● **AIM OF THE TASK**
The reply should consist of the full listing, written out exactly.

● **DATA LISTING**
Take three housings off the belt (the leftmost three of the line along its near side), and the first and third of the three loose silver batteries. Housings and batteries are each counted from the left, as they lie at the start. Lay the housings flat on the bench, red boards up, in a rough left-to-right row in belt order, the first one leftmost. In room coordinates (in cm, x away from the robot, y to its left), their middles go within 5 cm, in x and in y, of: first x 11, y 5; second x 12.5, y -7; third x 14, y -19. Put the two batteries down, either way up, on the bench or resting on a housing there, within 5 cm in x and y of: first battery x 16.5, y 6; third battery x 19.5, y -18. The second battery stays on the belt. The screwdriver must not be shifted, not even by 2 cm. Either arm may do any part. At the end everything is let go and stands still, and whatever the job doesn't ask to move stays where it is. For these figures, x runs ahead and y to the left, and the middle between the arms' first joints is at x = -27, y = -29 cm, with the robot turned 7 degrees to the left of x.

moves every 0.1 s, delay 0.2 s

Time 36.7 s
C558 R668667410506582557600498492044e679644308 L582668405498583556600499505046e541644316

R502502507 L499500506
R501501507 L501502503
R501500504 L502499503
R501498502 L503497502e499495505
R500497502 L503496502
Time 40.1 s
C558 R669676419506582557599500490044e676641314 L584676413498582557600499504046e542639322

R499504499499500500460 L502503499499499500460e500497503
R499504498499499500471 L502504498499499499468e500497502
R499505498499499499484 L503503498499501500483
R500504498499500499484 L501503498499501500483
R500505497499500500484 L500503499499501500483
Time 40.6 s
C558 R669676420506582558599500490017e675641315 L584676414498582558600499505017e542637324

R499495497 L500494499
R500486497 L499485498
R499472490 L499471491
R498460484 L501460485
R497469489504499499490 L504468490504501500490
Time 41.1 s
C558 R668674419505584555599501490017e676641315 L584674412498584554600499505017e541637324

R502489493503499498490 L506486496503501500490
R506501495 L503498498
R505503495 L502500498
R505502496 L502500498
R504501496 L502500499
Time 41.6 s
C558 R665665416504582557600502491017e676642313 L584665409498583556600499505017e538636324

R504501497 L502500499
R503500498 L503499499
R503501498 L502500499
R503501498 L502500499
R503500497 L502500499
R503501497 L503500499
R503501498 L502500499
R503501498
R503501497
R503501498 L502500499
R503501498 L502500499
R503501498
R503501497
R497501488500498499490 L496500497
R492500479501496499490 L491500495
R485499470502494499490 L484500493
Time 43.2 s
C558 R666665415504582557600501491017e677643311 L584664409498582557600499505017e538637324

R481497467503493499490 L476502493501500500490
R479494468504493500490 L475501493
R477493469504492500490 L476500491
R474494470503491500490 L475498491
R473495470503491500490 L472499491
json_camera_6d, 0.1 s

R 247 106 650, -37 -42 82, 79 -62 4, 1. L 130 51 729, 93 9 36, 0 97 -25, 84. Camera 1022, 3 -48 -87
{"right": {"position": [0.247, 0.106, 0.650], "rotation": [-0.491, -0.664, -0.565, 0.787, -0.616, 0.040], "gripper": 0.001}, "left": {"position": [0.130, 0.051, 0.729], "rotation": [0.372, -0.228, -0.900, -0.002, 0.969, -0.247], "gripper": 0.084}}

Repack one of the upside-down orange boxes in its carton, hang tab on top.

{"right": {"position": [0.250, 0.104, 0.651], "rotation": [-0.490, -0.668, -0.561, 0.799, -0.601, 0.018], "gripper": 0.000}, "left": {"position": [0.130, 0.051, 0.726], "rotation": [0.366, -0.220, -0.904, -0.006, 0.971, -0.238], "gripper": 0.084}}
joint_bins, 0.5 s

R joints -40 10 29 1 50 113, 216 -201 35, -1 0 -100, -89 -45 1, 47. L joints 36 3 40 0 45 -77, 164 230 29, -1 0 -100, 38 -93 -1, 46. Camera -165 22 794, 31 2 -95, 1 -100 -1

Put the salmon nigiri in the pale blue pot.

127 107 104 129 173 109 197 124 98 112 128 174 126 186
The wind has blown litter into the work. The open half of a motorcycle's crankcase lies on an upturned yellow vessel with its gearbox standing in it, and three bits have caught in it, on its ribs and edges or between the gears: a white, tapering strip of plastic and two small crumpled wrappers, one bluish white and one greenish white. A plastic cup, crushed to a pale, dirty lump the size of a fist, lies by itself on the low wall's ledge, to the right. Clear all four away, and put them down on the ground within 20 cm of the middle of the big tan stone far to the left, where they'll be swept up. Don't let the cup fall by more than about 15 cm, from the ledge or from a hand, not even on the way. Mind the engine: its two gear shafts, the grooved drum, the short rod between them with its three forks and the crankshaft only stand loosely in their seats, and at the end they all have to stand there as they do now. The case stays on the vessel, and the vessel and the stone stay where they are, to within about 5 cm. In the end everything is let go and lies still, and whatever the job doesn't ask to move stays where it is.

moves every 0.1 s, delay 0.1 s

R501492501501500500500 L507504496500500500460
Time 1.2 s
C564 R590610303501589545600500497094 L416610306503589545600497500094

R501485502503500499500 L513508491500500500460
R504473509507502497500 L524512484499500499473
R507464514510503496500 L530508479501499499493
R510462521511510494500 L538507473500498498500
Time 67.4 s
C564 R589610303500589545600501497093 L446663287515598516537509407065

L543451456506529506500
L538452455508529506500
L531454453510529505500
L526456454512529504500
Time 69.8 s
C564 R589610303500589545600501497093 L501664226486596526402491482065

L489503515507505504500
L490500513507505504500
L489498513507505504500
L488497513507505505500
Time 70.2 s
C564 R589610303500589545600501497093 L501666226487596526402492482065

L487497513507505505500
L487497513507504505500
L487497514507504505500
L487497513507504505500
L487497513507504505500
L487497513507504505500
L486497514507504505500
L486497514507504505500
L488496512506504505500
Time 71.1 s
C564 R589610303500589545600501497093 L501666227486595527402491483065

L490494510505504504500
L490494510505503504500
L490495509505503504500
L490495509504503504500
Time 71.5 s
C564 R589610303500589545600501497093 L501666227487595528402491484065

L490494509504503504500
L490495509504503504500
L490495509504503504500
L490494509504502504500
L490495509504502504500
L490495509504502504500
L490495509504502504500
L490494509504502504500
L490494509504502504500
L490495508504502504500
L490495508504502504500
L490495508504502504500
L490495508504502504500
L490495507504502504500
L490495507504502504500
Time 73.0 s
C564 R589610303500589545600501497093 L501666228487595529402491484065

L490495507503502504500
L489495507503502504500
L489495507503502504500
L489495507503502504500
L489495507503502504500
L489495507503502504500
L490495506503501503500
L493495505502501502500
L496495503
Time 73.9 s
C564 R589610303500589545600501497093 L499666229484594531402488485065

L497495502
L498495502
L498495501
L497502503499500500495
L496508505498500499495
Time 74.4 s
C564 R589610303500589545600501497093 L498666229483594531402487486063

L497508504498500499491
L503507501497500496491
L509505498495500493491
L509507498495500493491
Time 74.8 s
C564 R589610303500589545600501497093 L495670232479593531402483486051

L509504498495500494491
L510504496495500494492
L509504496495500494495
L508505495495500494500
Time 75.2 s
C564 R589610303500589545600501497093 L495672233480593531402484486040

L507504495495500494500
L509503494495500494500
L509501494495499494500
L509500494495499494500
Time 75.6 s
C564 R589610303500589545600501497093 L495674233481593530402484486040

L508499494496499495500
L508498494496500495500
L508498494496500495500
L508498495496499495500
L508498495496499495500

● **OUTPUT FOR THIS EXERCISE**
Take three housings off the belt (the leftmost three of the line along its near side), and the first and third of the three loose silver batteries. Housings and batteries are each counted from the left, as they lie at the start. Lay the housings flat on the bench, red boards up, in a rough left-to-right row in belt order, the first one leftmost. In room coordinates (in cm, x away from the robot, y to its left), their middles go within 5 cm, in x and in y, of: first x 11, y 5; second x 12.5, y -7; third x 14, y -19. Put the two batteries down, either way up, on the bench or resting on a housing there, within 5 cm in x and y of: first battery x 16.5, y 6; third battery x 19.5, y -18. The second battery stays on the belt. The screwdriver must not be shifted, not even by 2 cm. Either arm may do any part. At the end everything is let go and stands still, and whatever the job doesn't ask to move stays where it is. For these figures, x runs ahead and y to the left, and the middle between the arms' first joints is at x = -27, y = -29 cm, with the robot turned 7 degrees to the left of x.

moves every 0.1 s, delay 0.2 s

Time 36.7 s
C558 R668667410506582557600498492044e679644308 L582668405498583556600499505046e541644316

R502502507 L499500506
R501501507 L501502503
R501500504 L502499503
R501498502 L503497502e499495505
R500497502 L503496502
Time 40.1 s
C558 R669676419506582557599500490044e676641314 L584676413498582557600499504046e542639322

R499504499499500500460 L502503499499499500460e500497503
R499504498499499500471 L502504498499499499468e500497502
R499505498499499499484 L503503498499501500483
R500504498499500499484 L501503498499501500483
R500505497499500500484 L500503499499501500483
Time 40.6 s
C558 R669676420506582558599500490017e675641315 L584676414498582558600499505017e542637324

R499495497 L500494499
R500486497 L499485498
R499472490 L499471491
R498460484 L501460485
R497469489504499499490 L504468490504501500490
Time 41.1 s
C558 R668674419505584555599501490017e676641315 L584674412498584554600499505017e541637324

R502489493503499498490 L506486496503501500490
R506501495 L503498498
R505503495 L502500498
R505502496 L502500498
R504501496 L502500499
Time 41.6 s
C558 R665665416504582557600502491017e676642313 L584665409498583556600499505017e538636324

R504501497 L502500499
R503500498 L503499499
R503501498 L502500499
R503501498 L502500499
R503500497 L502500499
R503501497 L503500499
R503501498 L502500499
R503501498
R503501497
R503501498 L502500499
R503501498 L502500499
R503501498
R503501497
R497501488500498499490 L496500497
R492500479501496499490 L491500495
R485499470502494499490 L484500493
Time 43.2 s
C558 R666665415504582557600501491017e677643311 L584664409498582557600499505017e538637324

R481497467503493499490 L476502493501500500490
R479494468504493500490 L475501493
R477493469504492500490 L476500491
R474494470503491500490 L475498491
R473495470503491500490 L472499491
json_camera_6d, 0.1 s

R 247 106 650, -37 -42 82, 79 -62 4, 1. L 130 51 729, 93 9 36, 0 97 -25, 84. Camera 1022, 3 -48 -87
{"right": {"position": [0.247, 0.106, 0.650], "rotation": [-0.491, -0.664, -0.565, 0.787, -0.616, 0.040], "gripper": 0.001}, "left": {"position": [0.130, 0.051, 0.729], "rotation": [0.372, -0.228, -0.900, -0.002, 0.969, -0.247], "gripper": 0.084}}

Repack one of the upside-down orange boxes in its carton, hang tab on top.

{"right": {"position": [0.250, 0.104, 0.651], "rotation": [-0.490, -0.668, -0.561, 0.799, -0.601, 0.018], "gripper": 0.000}, "left": {"position": [0.130, 0.051, 0.726], "rotation": [0.366, -0.220, -0.904, -0.006, 0.971, -0.238], "gripper": 0.084}}
joint_bins, 0.5 s

R joints -40 10 29 1 50 113, 216 -201 35, -1 0 -100, -89 -45 1, 47. L joints 36 3 40 0 45 -77, 164 230 29, -1 0 -100, 38 -93 -1, 46. Camera -165 22 794, 31 2 -95, 1 -100 -1

Put the salmon nigiri in the pale blue pot.

127 107 104 129 173 109 197 124 98 112 128 174 126 186
The wind has blown litter into the work. The open half of a motorcycle's crankcase lies on an upturned yellow vessel with its gearbox standing in it, and three bits have caught in it, on its ribs and edges or between the gears: a white, tapering strip of plastic and two small crumpled wrappers, one bluish white and one greenish white. A plastic cup, crushed to a pale, dirty lump the size of a fist, lies by itself on the low wall's ledge, to the right. Clear all four away, and put them down on the ground within 20 cm of the middle of the big tan stone far to the left, where they'll be swept up. Don't let the cup fall by more than about 15 cm, from the ledge or from a hand, not even on the way. Mind the engine: its two gear shafts, the grooved drum, the short rod between them with its three forks and the crankshaft only stand loosely in their seats, and at the end they all have to stand there as they do now. The case stays on the vessel, and the vessel and the stone stay where they are, to within about 5 cm. In the end everything is let go and lies still, and whatever the job doesn't ask to move stays where it is.

moves every 0.1 s, delay 0.1 s

R501492501501500500500 L507504496500500500460
Time 1.2 s
C564 R590610303501589545600500497094 L416610306503589545600497500094

R501485502503500499500 L513508491500500500460
R504473509507502497500 L524512484499500499473
R507464514510503496500 L530508479501499499493
R510462521511510494500 L538507473500498498500
Time 67.4 s
C564 R589610303500589545600501497093 L446663287515598516537509407065

L543451456506529506500
L538452455508529506500
L531454453510529505500
L526456454512529504500
Time 69.8 s
C564 R589610303500589545600501497093 L501664226486596526402491482065

L489503515507505504500
L490500513507505504500
L489498513507505504500
L488497513507505505500
Time 70.2 s
C564 R589610303500589545600501497093 L501666226487596526402492482065

L487497513507505505500
L487497513507504505500
L487497514507504505500
L487497513507504505500
L487497513507504505500
L487497513507504505500
L486497514507504505500
L486497514507504505500
L488496512506504505500
Time 71.1 s
C564 R589610303500589545600501497093 L501666227486595527402491483065

L490494510505504504500
L490494510505503504500
L490495509505503504500
L490495509504503504500
Time 71.5 s
C564 R589610303500589545600501497093 L501666227487595528402491484065

L490494509504503504500
L490495509504503504500
L490495509504503504500
L490494509504502504500
L490495509504502504500
L490495509504502504500
L490495509504502504500
L490494509504502504500
L490494509504502504500
L490495508504502504500
L490495508504502504500
L490495508504502504500
L490495508504502504500
L490495507504502504500
L490495507504502504500
Time 73.0 s
C564 R589610303500589545600501497093 L501666228487595529402491484065

L490495507503502504500
L489495507503502504500
L489495507503502504500
L489495507503502504500
L489495507503502504500
L489495507503502504500
L490495506503501503500
L493495505502501502500
L496495503
Time 73.9 s
C564 R589610303500589545600501497093 L499666229484594531402488485065

L497495502
L498495502
L498495501
L497502503499500500495
L496508505498500499495
Time 74.4 s
C564 R589610303500589545600501497093 L498666229483594531402487486063

L497508504498500499491
L503507501497500496491
L509505498495500493491
L509507498495500493491
Time 74.8 s
C564 R589610303500589545600501497093 L495670232479593531402483486051

L509504498495500494491
L510504496495500494492
L509504496495500494495
L508505495495500494500
Time 75.2 s
C564 R589610303500589545600501497093 L495672233480593531402484486040

L507504495495500494500
L509503494495500494500
L509501494495499494500
L509500494495499494500
Time 75.6 s
C564 R589610303500589545600501497093 L495674233481593530402484486040

L508499494496499495500
L508498494496500495500
L508498494496500495500
L508498495496499495500
L508498495496499495500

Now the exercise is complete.